Era el mejor de la hermosisima raza de caballos dorados que se ha creado en México y que no se ven en ninguna otra parte, y la hacienda del Sanz era, entre otras causas, muy famosa por la cría de esa raza especial.

Jamás vendía don Remigio uno de esos animales en menos de dos mil pesos, y los venian a solicitar desde Nueva York.

El conde, vestido con su uniforme caprichoso de capitán, su bota fuerte y su larga espada toledana, montó en el Monarca, enjaezado más bien a la turca que a la mexicana, y salió de la hacienda, seguido de don Remigio, de veinticuatro rancheros vestidos de gamuza clara con botonaduras y agujetas de plata, su espada debajo de la pierna, tercerolas en las espadas y reatas en los tientos montados en caballos retintos de un mismo tamaño, y tan fogosos, que era necesario tenerles la rienda para que no diesen la estampida.

Detrás de la escolta venía el coche de la hacienda con cuatro grandes mulas prietas y dos mozos con dos caballos de sobrepaso, ensillados, por si el conde y el marqués, por capricho o por mayor comodidad, quisiesen cambiar al entrar en la hacienda.

Asi, al trote corto y majestuosamente, tomó el conde el camino que conducía al lugar donde lo esperaba el marqués, que era una estancia de ganado mayor de la misma hacienda, que se llamaba San Cayetano. No había allí más que unos cuantos jacales de los vaqueros y un charco de agua pantanosa, a cuyo derredor crecían unos raquíticos sauces llorones.

Tan luego como regresó el mayordomo con la contestación del conde, dispuso su campo el marqués de Valle Alegre para recibir a su futuro padre político, como de potencia a potencia.

Al frente, y también con su uniforme de capitán, estaba montado en su soberbio caballo negro como el azabache, que se nombraba el Emperador.
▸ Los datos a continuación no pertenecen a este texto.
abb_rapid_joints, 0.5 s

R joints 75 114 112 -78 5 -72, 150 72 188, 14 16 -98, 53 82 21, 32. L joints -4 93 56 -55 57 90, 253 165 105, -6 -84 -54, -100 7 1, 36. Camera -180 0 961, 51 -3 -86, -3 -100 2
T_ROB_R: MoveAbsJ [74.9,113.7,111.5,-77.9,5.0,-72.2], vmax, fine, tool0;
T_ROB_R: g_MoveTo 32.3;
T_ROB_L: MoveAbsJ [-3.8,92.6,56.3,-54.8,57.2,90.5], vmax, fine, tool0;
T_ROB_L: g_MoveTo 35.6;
Era también una raza especial, que se llamaba de los azabaches, y que criaban, hacía muchos años, los marqueses de Valle Alegre en sus haciendas, situadas en el fértil valle de San Juan del Río.

Al lado del marqués se colocó el mayordomo de avío que había servido de correo, y detrás veinticinco cuerudos, armados hasta los dientes, con los rostros tostados, el pelo y barbas cubiertas de polvo y que, si de guerra se hubiese tratado, en momentos habrían dado cuenta de los veinticinco criados vestidos de limpio del conde del Sauz.
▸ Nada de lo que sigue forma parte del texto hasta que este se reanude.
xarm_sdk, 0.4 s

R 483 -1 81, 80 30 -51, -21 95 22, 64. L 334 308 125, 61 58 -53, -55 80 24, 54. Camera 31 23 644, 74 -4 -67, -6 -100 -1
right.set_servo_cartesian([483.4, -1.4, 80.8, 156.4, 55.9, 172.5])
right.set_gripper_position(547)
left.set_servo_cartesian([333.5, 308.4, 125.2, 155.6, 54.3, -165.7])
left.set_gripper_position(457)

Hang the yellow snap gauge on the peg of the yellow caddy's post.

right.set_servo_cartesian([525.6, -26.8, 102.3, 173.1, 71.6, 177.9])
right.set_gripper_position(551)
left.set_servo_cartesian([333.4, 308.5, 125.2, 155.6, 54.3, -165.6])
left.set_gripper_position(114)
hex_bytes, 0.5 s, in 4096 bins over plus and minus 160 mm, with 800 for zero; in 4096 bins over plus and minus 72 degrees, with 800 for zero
Detrás de los cuerudos, con cuyo aspecto feroz trataba de intimidar indirectamente el marqués a su pariente, estaba el coche de la casa, una gran máquina esférica color azul de cielo, con las armas del marqués en las portezuelas.

Tiraban de ese pesadísimo carruaje, que parecía sacado de algunas caballerizas reales, ocho mulas prietas, dos de tronco, cuatro de centro y dos de guía, gobernadas por dos cocheros vestidos de rancheros, pero de paño grueso oscuro.
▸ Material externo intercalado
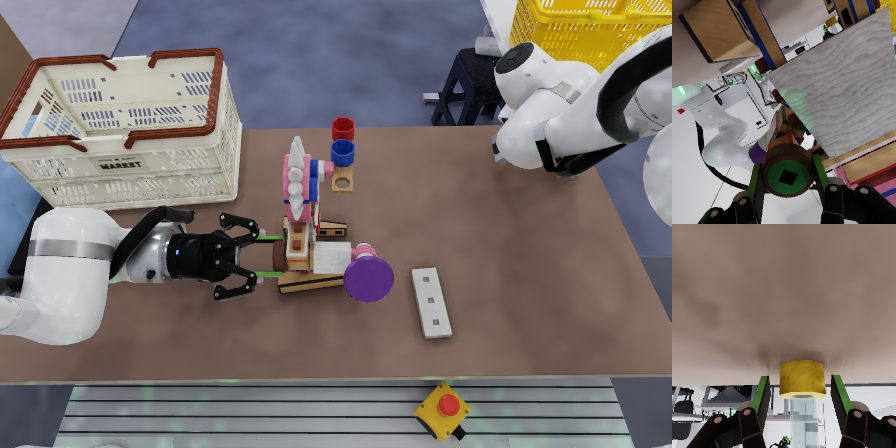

Al coche del marqués seguía el de las criadas, por el mismo estilo, pero de menos lujo, más viejo y con su camisa de brin cubierta de polvo y salpicada de lodo.

La retaguardia se formaba de un chinchorro de diez mulas, con sus arrieros respectivos, sus aparejos nuevos, adornados con madroños de lana de colores, y en las atarrias un letrero de paño blanco sobre fondo rojo, que decía: Sirvo a mi amo el marqués, y así daba vuelta, engastando vistosamente las ancas redondas de las mulas.

El negro Emperador que montaba el marqués estaba impaciente, tascaba el freno y pisoteaba fuerte para quitarse a las moscas; pero más impaciente estaba el marqués, que temía, conociendo el carácter excéntrico del conde, que lo hiciese esperar de intento un par de horas al rayo del sol; pero pronto cesó esta impaciencia, pues el relinchar de los caballos y una nube de polvo anunciaba que se aproximaba la comitiva de la hacienda.

En efecto, quince minutos después el conde del Sauz, montado en el Monarca, tendía la mano al marqués de Valle Alegre, montado en el Emperador.

Después de los saludos y preguntas de costumbre sobre el camino, la salud, etcétera, convinieron en enderezar rumbo a la hacienda, a donde llegaron como si fuesen unos príncipes cerca de a una de la tarde.